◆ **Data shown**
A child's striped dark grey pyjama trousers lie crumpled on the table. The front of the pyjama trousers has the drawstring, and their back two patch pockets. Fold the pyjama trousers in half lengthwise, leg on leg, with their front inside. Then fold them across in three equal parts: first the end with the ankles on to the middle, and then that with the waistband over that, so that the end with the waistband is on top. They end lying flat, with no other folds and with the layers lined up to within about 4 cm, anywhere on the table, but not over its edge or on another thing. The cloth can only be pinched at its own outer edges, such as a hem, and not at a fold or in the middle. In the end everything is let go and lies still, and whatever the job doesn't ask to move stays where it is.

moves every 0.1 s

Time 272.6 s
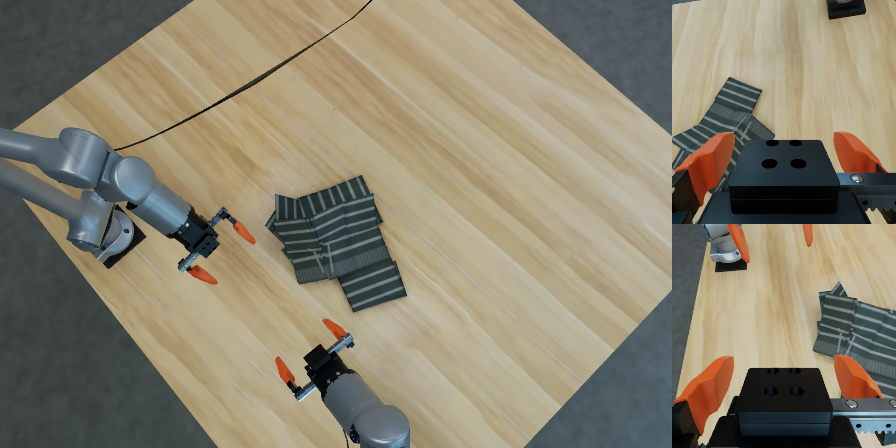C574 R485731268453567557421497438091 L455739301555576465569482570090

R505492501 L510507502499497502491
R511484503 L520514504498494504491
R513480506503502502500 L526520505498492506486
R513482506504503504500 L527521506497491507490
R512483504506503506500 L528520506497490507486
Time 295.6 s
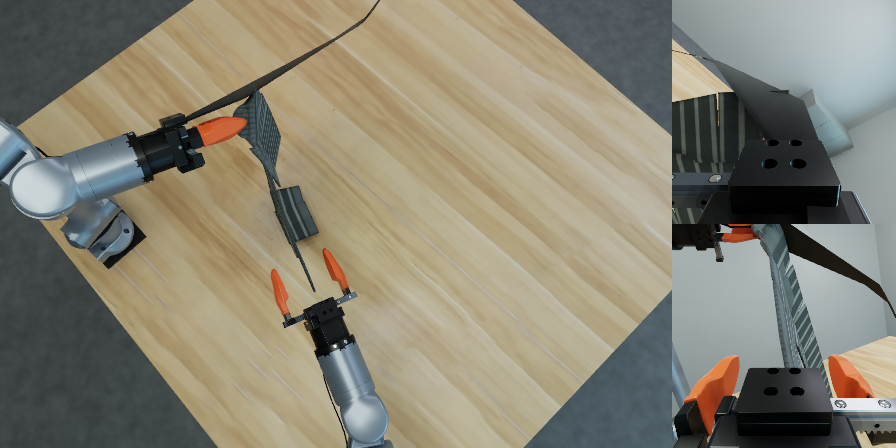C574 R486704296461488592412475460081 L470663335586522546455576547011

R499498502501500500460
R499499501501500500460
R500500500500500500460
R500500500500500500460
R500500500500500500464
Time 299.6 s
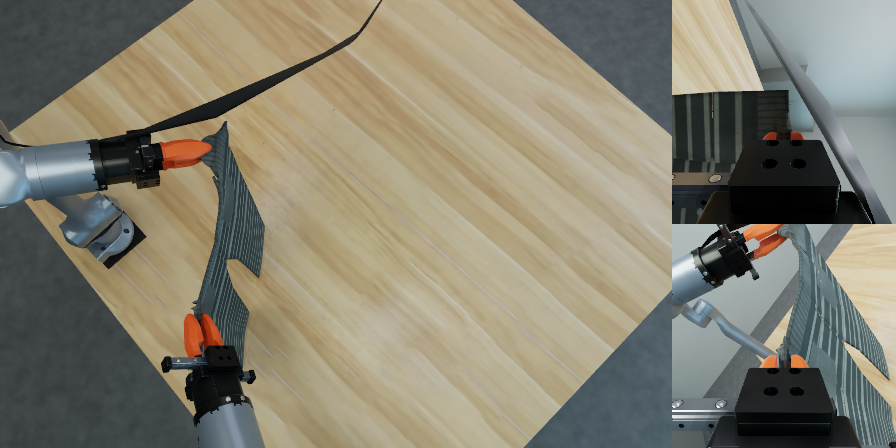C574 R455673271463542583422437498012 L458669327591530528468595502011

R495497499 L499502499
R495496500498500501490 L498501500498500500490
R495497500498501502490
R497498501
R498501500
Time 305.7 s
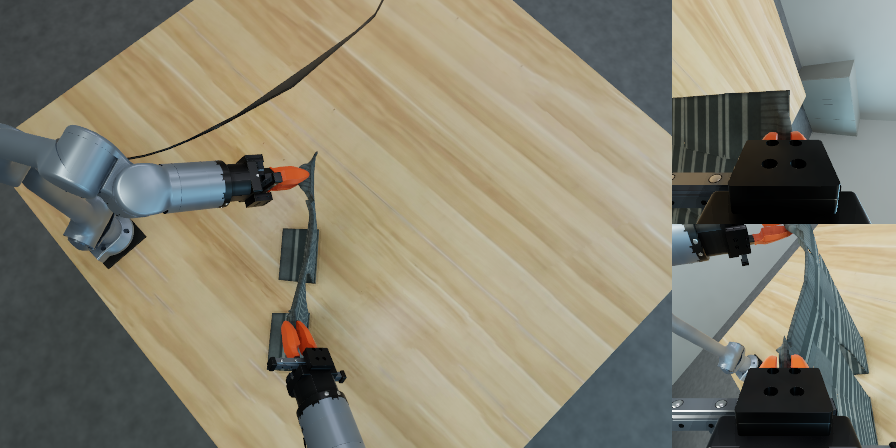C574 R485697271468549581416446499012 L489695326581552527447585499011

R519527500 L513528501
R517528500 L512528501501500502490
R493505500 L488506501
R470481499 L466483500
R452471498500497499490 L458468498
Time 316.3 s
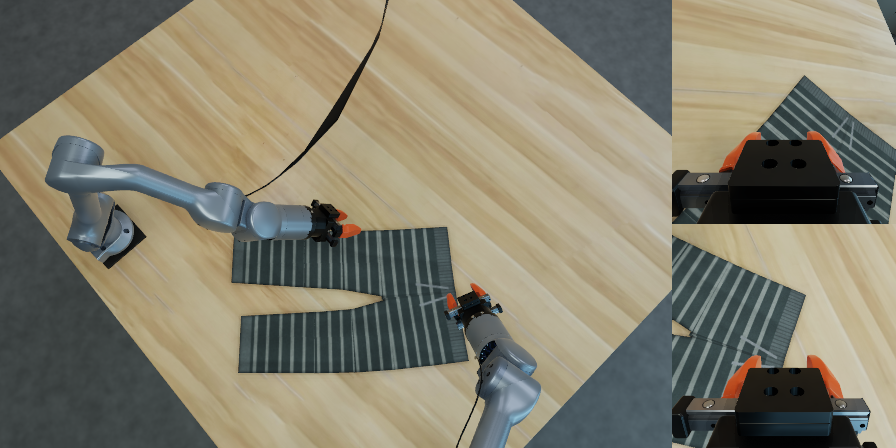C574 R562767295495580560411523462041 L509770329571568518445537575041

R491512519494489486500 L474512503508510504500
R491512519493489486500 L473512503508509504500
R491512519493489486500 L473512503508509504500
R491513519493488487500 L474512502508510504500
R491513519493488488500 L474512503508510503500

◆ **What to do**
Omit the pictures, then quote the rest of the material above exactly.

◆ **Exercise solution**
A child's striped dark grey pyjama trousers lie crumpled on the table. The front of the pyjama trousers has the drawstring, and their back two patch pockets. Fold the pyjama trousers in half lengthwise, leg on leg, with their front inside. Then fold them across in three equal parts: first the end with the ankles on to the middle, and then that with the waistband over that, so that the end with the waistband is on top. They end lying flat, with no other folds and with the layers lined up to within about 4 cm, anywhere on the table, but not over its edge or on another thing. The cloth can only be pinched at its own outer edges, such as a hem, and not at a fold or in the middle. In the end everything is let go and lies still, and whatever the job doesn't ask to move stays where it is.

moves every 0.1 s

Time 272.6 s
C574 R485731268453567557421497438091 L455739301555576465569482570090

R505492501 L510507502499497502491
R511484503 L520514504498494504491
R513480506503502502500 L526520505498492506486
R513482506504503504500 L527521506497491507490
R512483504506503506500 L528520506497490507486
Time 295.6 s
C574 R486704296461488592412475460081 L470663335586522546455576547011

R499498502501500500460
R499499501501500500460
R500500500500500500460
R500500500500500500460
R500500500500500500464
Time 299.6 s
C574 R455673271463542583422437498012 L458669327591530528468595502011

R495497499 L499502499
R495496500498500501490 L498501500498500500490
R495497500498501502490
R497498501
R498501500
Time 305.7 s
C574 R485697271468549581416446499012 L489695326581552527447585499011

R519527500 L513528501
R517528500 L512528501501500502490
R493505500 L488506501
R470481499 L466483500
R452471498500497499490 L458468498
Time 316.3 s
C574 R562767295495580560411523462041 L509770329571568518445537575041

R491512519494489486500 L474512503508510504500
R491512519493489486500 L473512503508509504500
R491512519493489486500 L473512503508509504500
R491513519493488487500 L474512502508510504500
R491513519493488488500 L474512503508510503500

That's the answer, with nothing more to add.